TLDR; We fixed Scheduled Builds. After splitting the scheduled build worker into a stand-alone micro-service and enabling debug logging in production we found an underlying issue in the open source library being used to trigger scheduled jobs when running in a distributed environment. By reducing the number of worker instances to one, we were able to work around the bug and for roughly the past 40 hours all scheduled builds are running on time.
Hi All,
Many of you reported difficulties with Scheduled Builds starting after they were supposed to. The following is a technical explanation of what happened and what we did to investigate the issue. We are working on a way to make it clearer when we know about live production issues and are investigating, more on that in a later post.
The Investigation
In an effort to provide transparency across Unity Cloud Build we wanted to provide insight into the resolution and investigation around scheduled builds that were not starting on time. To preface, we are still investigating the performance of auto-builds that are polling source systems which includes; Git SSH, Perforce, SVN, and Plastic. However, this post will purely focus on the efforts related to scheduled builds.
Over the past several weeks we began to see an increase in the number of forum posts as well as support tickets related to scheduled builds (i.e. Daily at 10:00 AM) not running as scheduled. Our initial attempts to reproduce this issue in our non-production environments were fruitless. We were unable to track down the root cause. It would appear that the issue would happen in production and then suddenly disappear. The logic for polling builds and scheduled builds existed in the same micro-service. After a span of about 4 hours the CPU utilization of the service would spike to 100% and rarely decrease below 95%. Memory usage was also high. We doubled the number of pods running this service and saw an increase in reliability for triggering scheduled builds. However, once again, after hours of running without issue the CPU usage would spike. Once the CPU usage spiked and reached 100% scheduled builds were no longer running on time.

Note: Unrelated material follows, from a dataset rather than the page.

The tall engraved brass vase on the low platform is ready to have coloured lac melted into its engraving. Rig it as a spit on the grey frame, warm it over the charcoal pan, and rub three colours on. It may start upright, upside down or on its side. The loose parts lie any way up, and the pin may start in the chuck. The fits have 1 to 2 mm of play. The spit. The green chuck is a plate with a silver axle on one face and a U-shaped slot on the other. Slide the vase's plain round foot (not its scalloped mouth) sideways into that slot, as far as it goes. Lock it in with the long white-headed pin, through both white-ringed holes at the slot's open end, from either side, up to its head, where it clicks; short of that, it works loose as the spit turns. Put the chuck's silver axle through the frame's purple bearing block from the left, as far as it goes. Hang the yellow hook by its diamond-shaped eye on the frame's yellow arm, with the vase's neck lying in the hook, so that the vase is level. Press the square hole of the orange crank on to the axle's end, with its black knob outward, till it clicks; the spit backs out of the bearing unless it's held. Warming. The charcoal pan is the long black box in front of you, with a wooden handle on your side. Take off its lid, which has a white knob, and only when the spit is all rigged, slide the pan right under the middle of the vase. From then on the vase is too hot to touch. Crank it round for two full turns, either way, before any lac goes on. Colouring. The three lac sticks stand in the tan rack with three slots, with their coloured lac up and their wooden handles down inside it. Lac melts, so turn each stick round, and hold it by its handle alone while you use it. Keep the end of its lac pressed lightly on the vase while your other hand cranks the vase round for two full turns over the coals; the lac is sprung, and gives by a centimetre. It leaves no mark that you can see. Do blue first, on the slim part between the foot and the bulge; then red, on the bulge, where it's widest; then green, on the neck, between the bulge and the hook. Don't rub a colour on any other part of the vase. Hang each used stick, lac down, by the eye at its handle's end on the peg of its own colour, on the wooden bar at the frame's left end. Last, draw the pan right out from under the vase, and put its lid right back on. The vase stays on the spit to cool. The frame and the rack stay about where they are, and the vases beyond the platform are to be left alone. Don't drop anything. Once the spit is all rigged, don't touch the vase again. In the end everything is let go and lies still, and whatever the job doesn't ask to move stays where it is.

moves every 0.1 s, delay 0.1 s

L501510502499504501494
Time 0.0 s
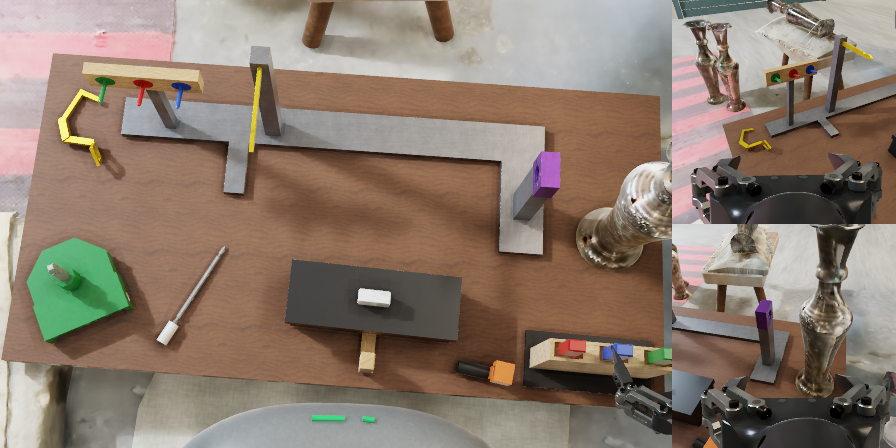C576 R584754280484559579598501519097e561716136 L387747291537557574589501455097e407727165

This led to us splitting apart this microservice into two; a service for polling builds and a separate service for scheduled builds. After splitting the services earlier this week there was once again a spike in consistency for the scheduled builds. CPU and memory utilization for the new scheduled worker continued to remain low; however, once again after several hours of running the scheduled builds would stop triggering. This was extremely perplexing as there were no resource constraints and the configuration of the scheduler itself shouldn’t have prevented locks from being placed on scheduled jobs so that they could run.

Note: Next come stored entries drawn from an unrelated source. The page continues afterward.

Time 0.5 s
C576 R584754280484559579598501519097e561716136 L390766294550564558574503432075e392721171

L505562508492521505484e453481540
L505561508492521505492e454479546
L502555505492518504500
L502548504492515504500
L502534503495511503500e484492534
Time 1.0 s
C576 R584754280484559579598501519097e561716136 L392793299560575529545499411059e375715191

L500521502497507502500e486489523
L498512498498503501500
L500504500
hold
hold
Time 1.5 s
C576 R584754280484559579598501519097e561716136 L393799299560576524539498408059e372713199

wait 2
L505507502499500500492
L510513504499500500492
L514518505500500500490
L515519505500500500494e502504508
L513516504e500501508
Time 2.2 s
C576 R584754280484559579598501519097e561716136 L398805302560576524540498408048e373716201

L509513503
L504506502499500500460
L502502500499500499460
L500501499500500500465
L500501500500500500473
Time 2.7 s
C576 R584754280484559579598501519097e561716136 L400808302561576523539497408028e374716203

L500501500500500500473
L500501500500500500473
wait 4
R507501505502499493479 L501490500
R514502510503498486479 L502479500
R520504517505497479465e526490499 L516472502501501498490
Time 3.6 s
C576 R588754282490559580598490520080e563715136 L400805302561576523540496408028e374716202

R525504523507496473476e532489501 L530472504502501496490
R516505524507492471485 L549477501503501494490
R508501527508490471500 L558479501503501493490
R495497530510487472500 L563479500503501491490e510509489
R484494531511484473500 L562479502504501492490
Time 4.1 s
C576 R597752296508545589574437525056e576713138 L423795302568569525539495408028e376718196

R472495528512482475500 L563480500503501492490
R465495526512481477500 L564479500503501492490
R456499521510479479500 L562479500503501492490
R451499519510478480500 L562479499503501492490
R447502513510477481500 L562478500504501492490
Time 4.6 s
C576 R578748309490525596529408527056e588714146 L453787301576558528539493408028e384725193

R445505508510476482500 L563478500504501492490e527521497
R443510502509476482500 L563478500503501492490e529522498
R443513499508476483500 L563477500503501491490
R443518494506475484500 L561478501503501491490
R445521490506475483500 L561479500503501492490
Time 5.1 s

We enabled debug logging in production and after several hours began to see log messages related to the lock limit filling up. We reduced the number of pods running the worker and increased the lock limit to a number well over the number of scheduled builds in our system. By all rights, this should have resolved the issue. Unfortunately this did not prevent the issue from occurring. After a few hours the lock limit log issue popped back up. We had attempted the majority of the solutions that had been proposed for similar issues that users had encountered according to the open source libraries GitHub issues. None of these solutions were working for us.
The library stated that when running multiple workers it was suggested to set a limit for the number of jobs that could be locked by a worker to prevent a single worker from locking all of the jobs. If a single worker locked all of the jobs then it could cause a delay in the ability to start jobs as scheduled. After our investigation we believe that there is an underlying issue with how the open source library handles locks in a multi-worker setup. This results in the lock limits being reached, even when the number of jobs that can be locked is below the lock limit.
The Resolution
We reduced the number of scheduled workers running to one, increased the CPU and memory for the single worker, and completely removed the lock limit. After running overnight (in the NA timezones) every scheduled job started within roughly a minute or less of the scheduled start time. The logs no longer mention the lock limit being reached and our resource utilization has remained well below 30% of the available resources allocated to the system.
Next Steps
We are disappointed that we didn’t discover this issue on our own and instead had to rely on y’all posting on the forums or submitting tickets for the scheduled builds not starting on time. In an effort to be in front of further issues related to scheduled builds we will be adding alerting based on the metadata in the scheduled builds database table. If a job, which is responsible for triggering a build, is more than a couple of minutes late running we want to generate an alert.
We’ll keep you informed of updates.
Thanks,
Unity Cloud Build